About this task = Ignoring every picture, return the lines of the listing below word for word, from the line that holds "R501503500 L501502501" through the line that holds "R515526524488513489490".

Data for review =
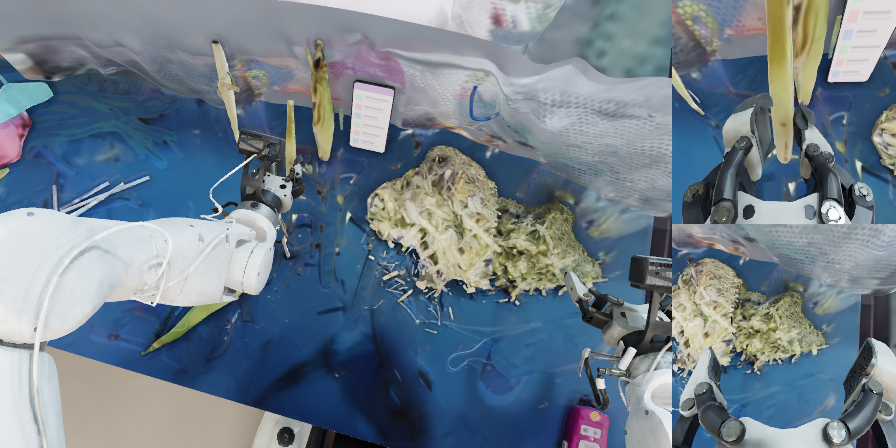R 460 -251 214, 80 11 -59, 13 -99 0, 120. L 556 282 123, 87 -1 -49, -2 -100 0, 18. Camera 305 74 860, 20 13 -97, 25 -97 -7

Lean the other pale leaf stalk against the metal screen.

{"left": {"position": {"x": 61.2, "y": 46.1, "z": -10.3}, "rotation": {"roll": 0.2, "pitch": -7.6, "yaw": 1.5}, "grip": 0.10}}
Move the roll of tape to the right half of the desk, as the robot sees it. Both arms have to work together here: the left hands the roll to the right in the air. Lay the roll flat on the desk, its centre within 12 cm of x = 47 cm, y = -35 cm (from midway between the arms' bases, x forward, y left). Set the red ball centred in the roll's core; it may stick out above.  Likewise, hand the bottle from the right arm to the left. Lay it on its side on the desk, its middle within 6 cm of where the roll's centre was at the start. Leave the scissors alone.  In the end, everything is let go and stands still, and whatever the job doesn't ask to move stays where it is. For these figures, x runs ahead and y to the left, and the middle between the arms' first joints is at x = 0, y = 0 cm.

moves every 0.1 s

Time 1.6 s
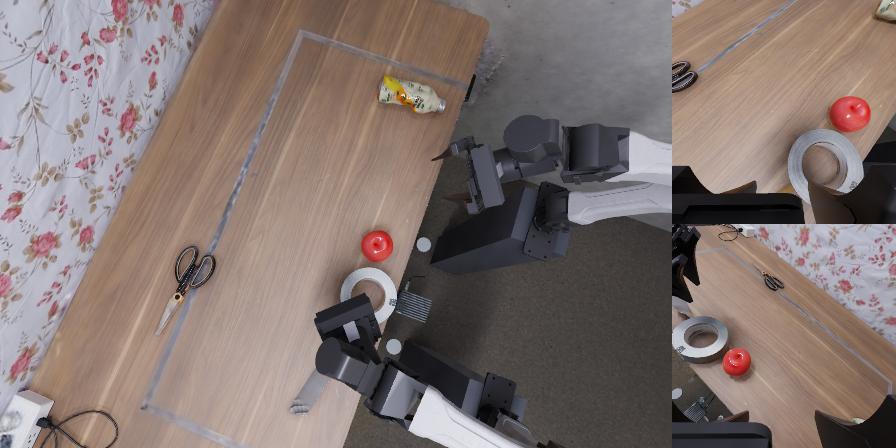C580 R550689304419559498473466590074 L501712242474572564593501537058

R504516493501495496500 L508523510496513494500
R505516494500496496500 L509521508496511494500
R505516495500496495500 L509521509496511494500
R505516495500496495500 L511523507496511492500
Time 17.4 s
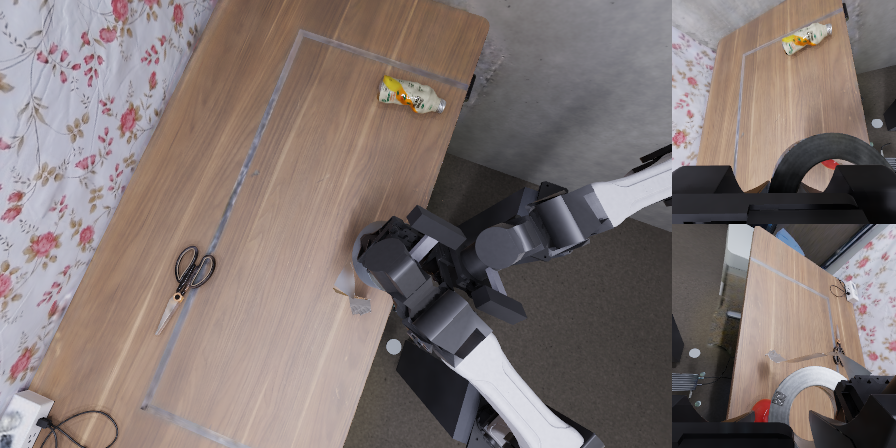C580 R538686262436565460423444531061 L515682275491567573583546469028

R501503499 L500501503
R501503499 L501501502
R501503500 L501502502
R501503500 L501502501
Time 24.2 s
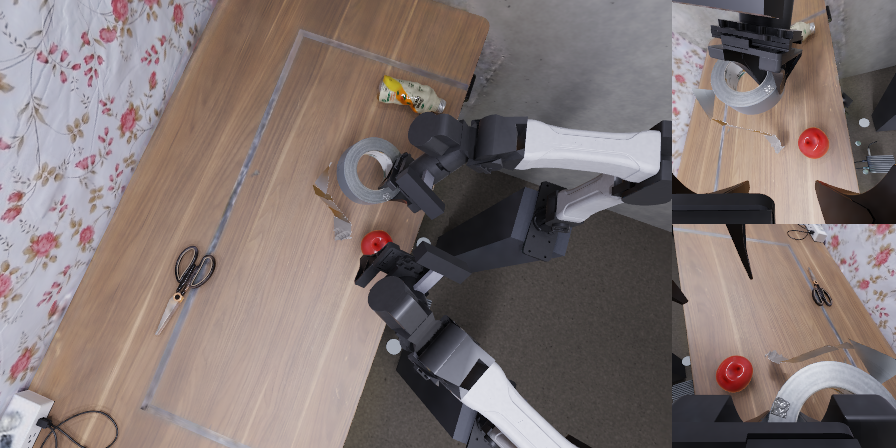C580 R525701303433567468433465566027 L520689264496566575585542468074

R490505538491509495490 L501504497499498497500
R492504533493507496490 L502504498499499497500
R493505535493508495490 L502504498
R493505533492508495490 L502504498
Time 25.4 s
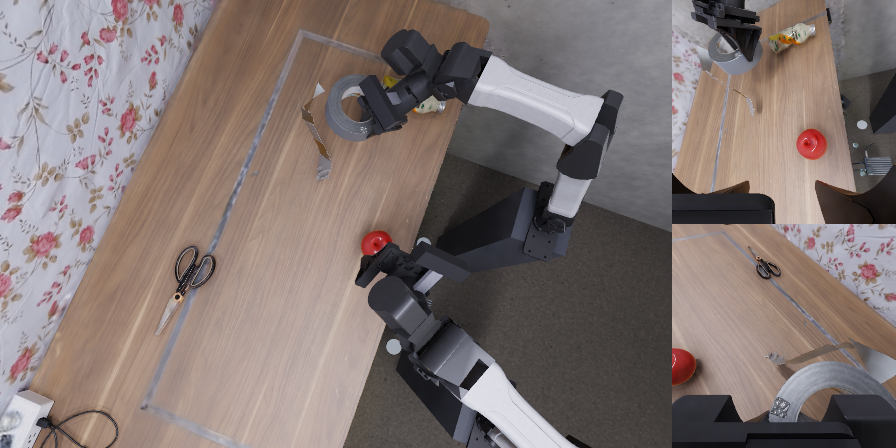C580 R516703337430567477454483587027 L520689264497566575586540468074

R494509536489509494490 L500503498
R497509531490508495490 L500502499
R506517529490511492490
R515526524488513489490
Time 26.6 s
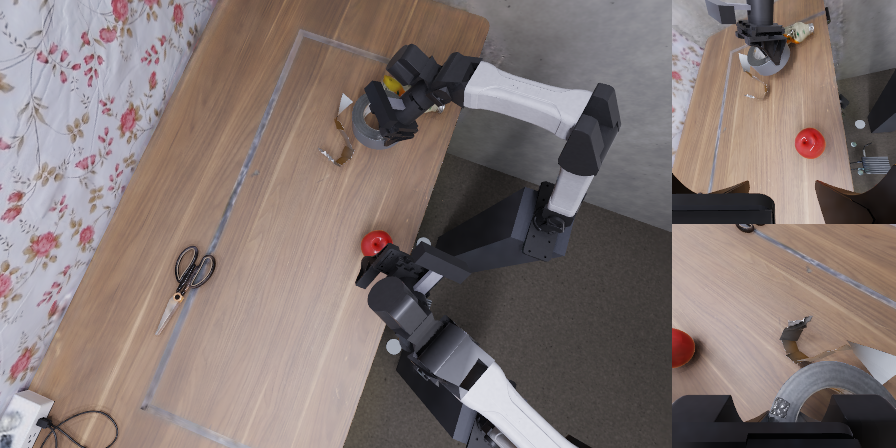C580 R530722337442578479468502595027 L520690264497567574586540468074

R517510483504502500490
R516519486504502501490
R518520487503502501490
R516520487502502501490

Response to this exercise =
R501503500 L501502501
Time 24.2 s
C580 R525701303433567468433465566027 L520689264496566575585542468074

R490505538491509495490 L501504497499498497500
R492504533493507496490 L502504498499499497500
R493505535493508495490 L502504498
R493505533492508495490 L502504498
Time 25.4 s
C580 R516703337430567477454483587027 L520689264497566575586540468074

R494509536489509494490 L500503498
R497509531490508495490 L500502499
R506517529490511492490
R515526524488513489490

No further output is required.